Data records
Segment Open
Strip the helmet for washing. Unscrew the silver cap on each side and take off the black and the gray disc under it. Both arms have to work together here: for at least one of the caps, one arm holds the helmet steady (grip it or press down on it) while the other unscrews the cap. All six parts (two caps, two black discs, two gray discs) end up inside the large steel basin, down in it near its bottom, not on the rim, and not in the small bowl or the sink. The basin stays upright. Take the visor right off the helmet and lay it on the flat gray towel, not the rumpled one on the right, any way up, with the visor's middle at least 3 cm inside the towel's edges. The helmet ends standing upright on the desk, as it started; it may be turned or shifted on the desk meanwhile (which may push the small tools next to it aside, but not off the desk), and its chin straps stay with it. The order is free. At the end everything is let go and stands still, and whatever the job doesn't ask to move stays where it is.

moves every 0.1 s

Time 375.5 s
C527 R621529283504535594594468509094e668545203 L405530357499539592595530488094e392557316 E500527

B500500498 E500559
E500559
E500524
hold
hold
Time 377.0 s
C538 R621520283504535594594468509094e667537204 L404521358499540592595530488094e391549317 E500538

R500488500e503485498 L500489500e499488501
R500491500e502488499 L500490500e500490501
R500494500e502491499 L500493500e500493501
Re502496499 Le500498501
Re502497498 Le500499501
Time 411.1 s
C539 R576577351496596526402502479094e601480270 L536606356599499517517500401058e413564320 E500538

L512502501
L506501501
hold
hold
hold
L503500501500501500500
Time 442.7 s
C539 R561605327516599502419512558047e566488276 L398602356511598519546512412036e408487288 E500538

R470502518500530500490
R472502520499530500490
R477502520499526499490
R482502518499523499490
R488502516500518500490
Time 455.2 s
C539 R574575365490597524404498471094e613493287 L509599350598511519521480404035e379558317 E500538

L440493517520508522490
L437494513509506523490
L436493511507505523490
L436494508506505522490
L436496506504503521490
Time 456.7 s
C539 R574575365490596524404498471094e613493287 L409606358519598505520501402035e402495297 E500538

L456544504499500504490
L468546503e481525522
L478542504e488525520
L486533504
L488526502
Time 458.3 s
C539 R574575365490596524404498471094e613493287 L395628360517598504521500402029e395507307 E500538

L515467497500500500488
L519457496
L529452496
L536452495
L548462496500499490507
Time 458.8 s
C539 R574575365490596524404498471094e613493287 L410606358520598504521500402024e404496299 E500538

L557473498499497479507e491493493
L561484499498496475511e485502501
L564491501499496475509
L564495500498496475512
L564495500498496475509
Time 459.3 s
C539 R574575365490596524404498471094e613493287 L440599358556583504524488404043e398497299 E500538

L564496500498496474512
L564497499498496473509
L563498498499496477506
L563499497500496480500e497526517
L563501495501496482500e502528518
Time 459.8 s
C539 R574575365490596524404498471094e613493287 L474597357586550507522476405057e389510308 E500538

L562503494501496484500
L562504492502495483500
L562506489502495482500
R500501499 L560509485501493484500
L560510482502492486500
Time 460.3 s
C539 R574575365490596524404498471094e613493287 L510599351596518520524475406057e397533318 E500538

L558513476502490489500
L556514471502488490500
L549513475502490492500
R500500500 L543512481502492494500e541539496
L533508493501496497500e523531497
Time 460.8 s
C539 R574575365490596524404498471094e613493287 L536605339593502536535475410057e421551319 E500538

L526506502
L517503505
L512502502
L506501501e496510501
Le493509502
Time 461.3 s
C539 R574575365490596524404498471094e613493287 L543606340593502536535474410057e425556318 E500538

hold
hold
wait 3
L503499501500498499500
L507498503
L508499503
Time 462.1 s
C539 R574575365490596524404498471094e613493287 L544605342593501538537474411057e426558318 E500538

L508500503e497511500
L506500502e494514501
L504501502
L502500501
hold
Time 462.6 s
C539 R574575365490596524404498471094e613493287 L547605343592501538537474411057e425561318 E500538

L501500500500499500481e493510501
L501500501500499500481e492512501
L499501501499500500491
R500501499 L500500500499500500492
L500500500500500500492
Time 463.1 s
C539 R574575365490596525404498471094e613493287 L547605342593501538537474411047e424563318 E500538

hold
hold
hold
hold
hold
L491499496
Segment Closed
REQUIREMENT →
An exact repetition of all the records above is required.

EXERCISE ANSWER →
Strip the helmet for washing. Unscrew the silver cap on each side and take off the black and the gray disc under it. Both arms have to work together here: for at least one of the caps, one arm holds the helmet steady (grip it or press down on it) while the other unscrews the cap. All six parts (two caps, two black discs, two gray discs) end up inside the large steel basin, down in it near its bottom, not on the rim, and not in the small bowl or the sink. The basin stays upright. Take the visor right off the helmet and lay it on the flat gray towel, not the rumpled one on the right, any way up, with the visor's middle at least 3 cm inside the towel's edges. The helmet ends standing upright on the desk, as it started; it may be turned or shifted on the desk meanwhile (which may push the small tools next to it aside, but not off the desk), and its chin straps stay with it. The order is free. At the end everything is let go and stands still, and whatever the job doesn't ask to move stays where it is.

moves every 0.1 s

Time 375.5 s
C527 R621529283504535594594468509094e668545203 L405530357499539592595530488094e392557316 E500527

B500500498 E500559
E500559
E500524
hold
hold
Time 377.0 s
C538 R621520283504535594594468509094e667537204 L404521358499540592595530488094e391549317 E500538

R500488500e503485498 L500489500e499488501
R500491500e502488499 L500490500e500490501
R500494500e502491499 L500493500e500493501
Re502496499 Le500498501
Re502497498 Le500499501
Time 411.1 s
C539 R576577351496596526402502479094e601480270 L536606356599499517517500401058e413564320 E500538

L512502501
L506501501
hold
hold
hold
L503500501500501500500
Time 442.7 s
C539 R561605327516599502419512558047e566488276 L398602356511598519546512412036e408487288 E500538

R470502518500530500490
R472502520499530500490
R477502520499526499490
R482502518499523499490
R488502516500518500490
Time 455.2 s
C539 R574575365490597524404498471094e613493287 L509599350598511519521480404035e379558317 E500538

L440493517520508522490
L437494513509506523490
L436493511507505523490
L436494508506505522490
L436496506504503521490
Time 456.7 s
C539 R574575365490596524404498471094e613493287 L409606358519598505520501402035e402495297 E500538

L456544504499500504490
L468546503e481525522
L478542504e488525520
L486533504
L488526502
Time 458.3 s
C539 R574575365490596524404498471094e613493287 L395628360517598504521500402029e395507307 E500538

L515467497500500500488
L519457496
L529452496
L536452495
L548462496500499490507
Time 458.8 s
C539 R574575365490596524404498471094e613493287 L410606358520598504521500402024e404496299 E500538

L557473498499497479507e491493493
L561484499498496475511e485502501
L564491501499496475509
L564495500498496475512
L564495500498496475509
Time 459.3 s
C539 R574575365490596524404498471094e613493287 L440599358556583504524488404043e398497299 E500538

L564496500498496474512
L564497499498496473509
L563498498499496477506
L563499497500496480500e497526517
L563501495501496482500e502528518
Time 459.8 s
C539 R574575365490596524404498471094e613493287 L474597357586550507522476405057e389510308 E500538

L562503494501496484500
L562504492502495483500
L562506489502495482500
R500501499 L560509485501493484500
L560510482502492486500
Time 460.3 s
C539 R574575365490596524404498471094e613493287 L510599351596518520524475406057e397533318 E500538

L558513476502490489500
L556514471502488490500
L549513475502490492500
R500500500 L543512481502492494500e541539496
L533508493501496497500e523531497
Time 460.8 s
C539 R574575365490596524404498471094e613493287 L536605339593502536535475410057e421551319 E500538

L526506502
L517503505
L512502502
L506501501e496510501
Le493509502
Time 461.3 s
C539 R574575365490596524404498471094e613493287 L543606340593502536535474410057e425556318 E500538

hold
hold
wait 3
L503499501500498499500
L507498503
L508499503
Time 462.1 s
C539 R574575365490596524404498471094e613493287 L544605342593501538537474411057e426558318 E500538

L508500503e497511500
L506500502e494514501
L504501502
L502500501
hold
Time 462.6 s
C539 R574575365490596524404498471094e613493287 L547605343592501538537474411057e425561318 E500538

L501500500500499500481e493510501
L501500501500499500481e492512501
L499501501499500500491
R500501499 L500500500499500500492
L500500500500500500492
Time 463.1 s
C539 R574575365490596525404498471094e613493287 L547605342593501538537474411047e424563318 E500538

hold
hold
hold
hold
hold
L491499496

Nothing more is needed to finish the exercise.